Le magazine 60 millions de consommateurs a enquêté sur les écorecharges de gels douche, shampoings et autres savons pour les mains, de plus en plus présentes dans les rayons mais qui ne s’avèrent pas toujours pratiques.

Les écorecharges se multiplient, tant dans les grandes surfaces que dans les parfumeries et permettent de faire des économies tout en limitant les déchets. En effet, les produits sont conditionnés dans des emballages contenant moins de plastiques ; c’est d’ailleurs l’un des principaux arguments marketing des marques pour convaincre les consommateurs. Ainsi, les mentions « xx % de plastique en moins » sont mises en évidence sur les contenants.

Les écorecharges sont également moins onéreuses que les produits rechargeables, mais le magazine souligne qu’il s’agit là d’un choix marketing car les recharges ne coûtent pas moins cher à fabriquer. En réalité, les marques sont contraintes par la loi « Anti-gaspillage pour une économie circulaire » (Agec) fixant un objectif de 10 % d’emballages réemployés en 2027, objectif dont l’atteinte passe par la vente de recharges. Or les études montrent que l’une des principales motivations des consommateurs pour acheter ces contenants est le gain de pouvoir d’achat – l’économie financière attendue étant estimée entre 10 et 20 %.
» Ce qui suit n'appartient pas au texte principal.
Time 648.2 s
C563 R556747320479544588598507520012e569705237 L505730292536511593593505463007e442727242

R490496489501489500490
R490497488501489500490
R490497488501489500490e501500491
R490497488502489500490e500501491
Un bénéfice écologique insuffisant des écorecharges

Le gain en termes d’impact environnemental est aussi une autre motivation pour recourir à ces recharges mais difficile de l’évaluer réellement. Les calculs effectués sont opaques, réalisés par le fabricant lui-même, et la plupart des poches souples sont composées de plusieurs matériaux (bouchon, poche multicouche…), qui rendent le recyclage complexe, voire impossible.

« Sans matériaux recyclables, ni contenu PCR [recyclé post-consommation, NDLR], on risque de remplacer un problème de déchets par un autre », prévient le cabinet d’études Euromonitor pour L’Observatoire des Cosmétiques (CosmeticObs).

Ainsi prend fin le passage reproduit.